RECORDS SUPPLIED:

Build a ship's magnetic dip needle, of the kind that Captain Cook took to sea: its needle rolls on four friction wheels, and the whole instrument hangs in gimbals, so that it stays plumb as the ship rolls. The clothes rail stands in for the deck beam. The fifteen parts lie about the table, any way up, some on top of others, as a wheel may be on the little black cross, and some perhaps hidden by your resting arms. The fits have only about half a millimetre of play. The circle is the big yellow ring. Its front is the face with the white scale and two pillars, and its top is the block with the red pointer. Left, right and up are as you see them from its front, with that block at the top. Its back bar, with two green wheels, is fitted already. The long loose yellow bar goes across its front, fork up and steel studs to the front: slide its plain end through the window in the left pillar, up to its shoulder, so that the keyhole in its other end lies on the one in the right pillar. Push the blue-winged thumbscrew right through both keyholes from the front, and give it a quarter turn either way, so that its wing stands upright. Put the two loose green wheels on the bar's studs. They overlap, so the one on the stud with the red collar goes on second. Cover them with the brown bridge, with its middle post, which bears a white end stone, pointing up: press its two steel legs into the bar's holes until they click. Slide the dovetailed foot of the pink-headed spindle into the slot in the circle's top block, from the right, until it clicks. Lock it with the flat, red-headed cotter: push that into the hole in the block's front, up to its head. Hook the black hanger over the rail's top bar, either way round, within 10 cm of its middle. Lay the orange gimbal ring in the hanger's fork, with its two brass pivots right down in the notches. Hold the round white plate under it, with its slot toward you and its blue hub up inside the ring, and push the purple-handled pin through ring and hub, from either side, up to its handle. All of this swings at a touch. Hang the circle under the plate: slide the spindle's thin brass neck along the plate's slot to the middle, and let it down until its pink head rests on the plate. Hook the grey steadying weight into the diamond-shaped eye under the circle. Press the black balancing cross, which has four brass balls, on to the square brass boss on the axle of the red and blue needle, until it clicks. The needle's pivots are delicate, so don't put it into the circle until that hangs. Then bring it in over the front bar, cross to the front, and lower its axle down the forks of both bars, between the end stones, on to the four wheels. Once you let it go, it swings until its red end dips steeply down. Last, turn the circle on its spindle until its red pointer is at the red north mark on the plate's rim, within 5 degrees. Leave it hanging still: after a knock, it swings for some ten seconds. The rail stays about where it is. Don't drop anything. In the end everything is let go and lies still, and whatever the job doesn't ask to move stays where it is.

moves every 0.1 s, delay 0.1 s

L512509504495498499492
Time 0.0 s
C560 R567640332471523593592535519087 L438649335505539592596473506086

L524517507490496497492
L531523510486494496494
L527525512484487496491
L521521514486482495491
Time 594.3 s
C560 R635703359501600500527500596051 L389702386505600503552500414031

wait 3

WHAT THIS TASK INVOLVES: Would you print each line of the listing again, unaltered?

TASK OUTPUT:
Build a ship's magnetic dip needle, of the kind that Captain Cook took to sea: its needle rolls on four friction wheels, and the whole instrument hangs in gimbals, so that it stays plumb as the ship rolls. The clothes rail stands in for the deck beam. The fifteen parts lie about the table, any way up, some on top of others, as a wheel may be on the little black cross, and some perhaps hidden by your resting arms. The fits have only about half a millimetre of play. The circle is the big yellow ring. Its front is the face with the white scale and two pillars, and its top is the block with the red pointer. Left, right and up are as you see them from its front, with that block at the top. Its back bar, with two green wheels, is fitted already. The long loose yellow bar goes across its front, fork up and steel studs to the front: slide its plain end through the window in the left pillar, up to its shoulder, so that the keyhole in its other end lies on the one in the right pillar. Push the blue-winged thumbscrew right through both keyholes from the front, and give it a quarter turn either way, so that its wing stands upright. Put the two loose green wheels on the bar's studs. They overlap, so the one on the stud with the red collar goes on second. Cover them with the brown bridge, with its middle post, which bears a white end stone, pointing up: press its two steel legs into the bar's holes until they click. Slide the dovetailed foot of the pink-headed spindle into the slot in the circle's top block, from the right, until it clicks. Lock it with the flat, red-headed cotter: push that into the hole in the block's front, up to its head. Hook the black hanger over the rail's top bar, either way round, within 10 cm of its middle. Lay the orange gimbal ring in the hanger's fork, with its two brass pivots right down in the notches. Hold the round white plate under it, with its slot toward you and its blue hub up inside the ring, and push the purple-handled pin through ring and hub, from either side, up to its handle. All of this swings at a touch. Hang the circle under the plate: slide the spindle's thin brass neck along the plate's slot to the middle, and let it down until its pink head rests on the plate. Hook the grey steadying weight into the diamond-shaped eye under the circle. Press the black balancing cross, which has four brass balls, on to the square brass boss on the axle of the red and blue needle, until it clicks. The needle's pivots are delicate, so don't put it into the circle until that hangs. Then bring it in over the front bar, cross to the front, and lower its axle down the forks of both bars, between the end stones, on to the four wheels. Once you let it go, it swings until its red end dips steeply down. Last, turn the circle on its spindle until its red pointer is at the red north mark on the plate's rim, within 5 degrees. Leave it hanging still: after a knock, it swings for some ten seconds. The rail stays about where it is. Don't drop anything. In the end everything is let go and lies still, and whatever the job doesn't ask to move stays where it is.

moves every 0.1 s, delay 0.1 s

L512509504495498499492
Time 0.0 s
C560 R567640332471523593592535519087 L438649335505539592596473506086

L524517507490496497492
L531523510486494496494
L527525512484487496491
L521521514486482495491
Time 594.3 s
C560 R635703359501600500527500596051 L389702386505600503552500414031

wait 3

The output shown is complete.